Get Started Free
course: Apache Flink® 101

Deploying an ETL Pipeline using Flink SQL (Exercise)

David Anderson

David Anderson

Software Practice Lead

Deploying an ETL Pipeline using Flink SQL (Exercise)

Setup Confluent Cloud (Hands-On)

In this exercise, you will first be setting up a Confluent Cloud Cluster that you will be able to use for the rest of the course.

Register for Confluent Cloud

Note: If you already have a Confluent Cloud account, you can skip ahead to Create a New Environment.

  1. Head over to the Confluent Cloud signup page and sign up for a new account.

Sign up for Confluent Cloud

  1. Watch your inbox for a confirmation email and follow the link to proceed.

  2. You will be asked to create a cluster. Feel free to ignore this. We'll be creating a cluster in a later step.

Note: To ensure isolation and easy cleanup, we do not recommend using an existing cluster.

[Optional] Install the Confluent CLI

If you prefer to work from the command line, you can install the Confluent CLI by following the instructions here.

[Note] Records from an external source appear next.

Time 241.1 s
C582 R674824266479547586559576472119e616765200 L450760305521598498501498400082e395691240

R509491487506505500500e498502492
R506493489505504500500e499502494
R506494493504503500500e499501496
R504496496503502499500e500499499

Once you've installed the CLI, you can login using:

confluent login --save

Then, refer to the Command Line Reference sections that follow many of the instructions below.

Create a new environment

We will create a cloud environment specifically for this course. This will ensure isolation and allow for easy cleanup.

  1. From the left-hand navigation menu or the right-hand main menu, select "Environments".

Environments menu

  1. Click + Add cloud environment

Add cloud environment

  1. Name your environment apache-flink-101.

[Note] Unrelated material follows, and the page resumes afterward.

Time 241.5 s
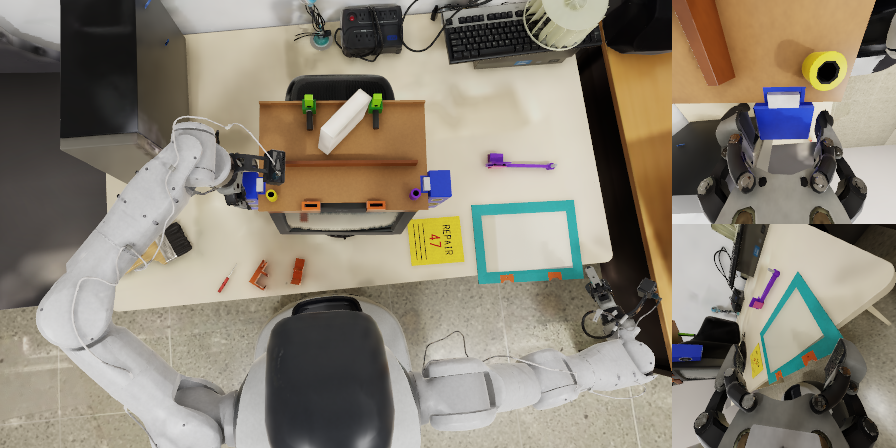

  2. When offered a choice on which Stream Governance Package to use, select Essentials.

Stream governance packages

  1. Select the cloud and region where you want to create your Schema Registry and Stream Catalog (i.e. where you will be storing the metadata).

    • Note: To avoid cross-cloud/region traffic, you will want to use the same cloud/region for your Kafka cluster.

Command Line Reference

If you prefer, you can also do this from the command line interface by running:

confluent environment create apache-flink-101

Once your environment is created, you will need to make it the active environment.

First, list the environments and locate the Id for the apache-flink-101 environment.

confluent environment list

Next, set it as the active environment:

confluent environment use <environment id>

Create a cluster

Next, we need to create a Kafka Cluster for the course.

  1. Inside the apache-flink-101 environment click Create cluster on my own. You'll be given a choice of what kind of cluster to create. Click Begin Configuration under the Basic cluster.

Create cluster

Basic clusters used in the context of this exercise won't incur much cost, and the amount of free usage that you receive along with the promo code FLINK101 for $25 of free Confluent Cloud usage will be more than enough to cover it.

  1. On the next page, choose your cloud provider, region, and availability (zone). Costs will vary with these choices, but they are clearly shown on the dropdown, so you'll know what you're getting.

Choose a cloud provider

  1. If you haven't entered a credit card, you will be asked to enter your credit card information. Feel free to choose the Skip Payment option at the bottom of the screen. If you've already entered your credit card it will take you directly to the Review screen.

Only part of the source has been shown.